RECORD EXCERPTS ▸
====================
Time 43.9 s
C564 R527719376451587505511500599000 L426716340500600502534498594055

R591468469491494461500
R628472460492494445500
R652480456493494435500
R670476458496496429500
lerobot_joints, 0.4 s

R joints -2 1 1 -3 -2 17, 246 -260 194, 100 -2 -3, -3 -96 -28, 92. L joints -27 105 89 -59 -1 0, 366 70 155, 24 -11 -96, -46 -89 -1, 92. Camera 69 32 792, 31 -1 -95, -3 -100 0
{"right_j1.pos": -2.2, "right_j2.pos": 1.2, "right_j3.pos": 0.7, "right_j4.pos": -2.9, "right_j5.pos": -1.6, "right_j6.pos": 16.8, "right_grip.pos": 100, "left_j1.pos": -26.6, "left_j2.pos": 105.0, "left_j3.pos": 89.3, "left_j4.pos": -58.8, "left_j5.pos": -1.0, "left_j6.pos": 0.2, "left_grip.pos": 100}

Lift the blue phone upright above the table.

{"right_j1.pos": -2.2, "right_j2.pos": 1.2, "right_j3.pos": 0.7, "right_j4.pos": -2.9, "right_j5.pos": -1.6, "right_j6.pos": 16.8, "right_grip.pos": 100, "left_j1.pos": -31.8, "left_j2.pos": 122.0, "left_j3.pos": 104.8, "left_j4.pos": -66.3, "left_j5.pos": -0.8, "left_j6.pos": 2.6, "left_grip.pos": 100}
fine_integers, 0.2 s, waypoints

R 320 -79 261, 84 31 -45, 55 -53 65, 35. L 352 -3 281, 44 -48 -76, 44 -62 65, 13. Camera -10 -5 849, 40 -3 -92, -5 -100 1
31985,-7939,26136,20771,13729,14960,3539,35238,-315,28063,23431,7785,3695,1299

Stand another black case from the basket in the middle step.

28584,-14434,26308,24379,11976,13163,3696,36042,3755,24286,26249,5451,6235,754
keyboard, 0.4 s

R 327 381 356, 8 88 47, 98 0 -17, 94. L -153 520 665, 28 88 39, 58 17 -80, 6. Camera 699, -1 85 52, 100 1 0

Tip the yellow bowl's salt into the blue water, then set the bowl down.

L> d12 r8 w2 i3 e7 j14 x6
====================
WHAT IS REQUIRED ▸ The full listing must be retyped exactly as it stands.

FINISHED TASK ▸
Time 43.9 s
C564 R527719376451587505511500599000 L426716340500600502534498594055

R591468469491494461500
R628472460492494445500
R652480456493494435500
R670476458496496429500
lerobot_joints, 0.4 s

R joints -2 1 1 -3 -2 17, 246 -260 194, 100 -2 -3, -3 -96 -28, 92. L joints -27 105 89 -59 -1 0, 366 70 155, 24 -11 -96, -46 -89 -1, 92. Camera 69 32 792, 31 -1 -95, -3 -100 0
{"right_j1.pos": -2.2, "right_j2.pos": 1.2, "right_j3.pos": 0.7, "right_j4.pos": -2.9, "right_j5.pos": -1.6, "right_j6.pos": 16.8, "right_grip.pos": 100, "left_j1.pos": -26.6, "left_j2.pos": 105.0, "left_j3.pos": 89.3, "left_j4.pos": -58.8, "left_j5.pos": -1.0, "left_j6.pos": 0.2, "left_grip.pos": 100}

Lift the blue phone upright above the table.

{"right_j1.pos": -2.2, "right_j2.pos": 1.2, "right_j3.pos": 0.7, "right_j4.pos": -2.9, "right_j5.pos": -1.6, "right_j6.pos": 16.8, "right_grip.pos": 100, "left_j1.pos": -31.8, "left_j2.pos": 122.0, "left_j3.pos": 104.8, "left_j4.pos": -66.3, "left_j5.pos": -0.8, "left_j6.pos": 2.6, "left_grip.pos": 100}
fine_integers, 0.2 s, waypoints

R 320 -79 261, 84 31 -45, 55 -53 65, 35. L 352 -3 281, 44 -48 -76, 44 -62 65, 13. Camera -10 -5 849, 40 -3 -92, -5 -100 1
31985,-7939,26136,20771,13729,14960,3539,35238,-315,28063,23431,7785,3695,1299

Stand another black case from the basket in the middle step.

28584,-14434,26308,24379,11976,13163,3696,36042,3755,24286,26249,5451,6235,754
keyboard, 0.4 s

R 327 381 356, 8 88 47, 98 0 -17, 94. L -153 520 665, 28 88 39, 58 17 -80, 6. Camera 699, -1 85 52, 100 1 0

Tip the yellow bowl's salt into the blue water, then set the bowl down.

L> d12 r8 w2 i3 e7 j14 x6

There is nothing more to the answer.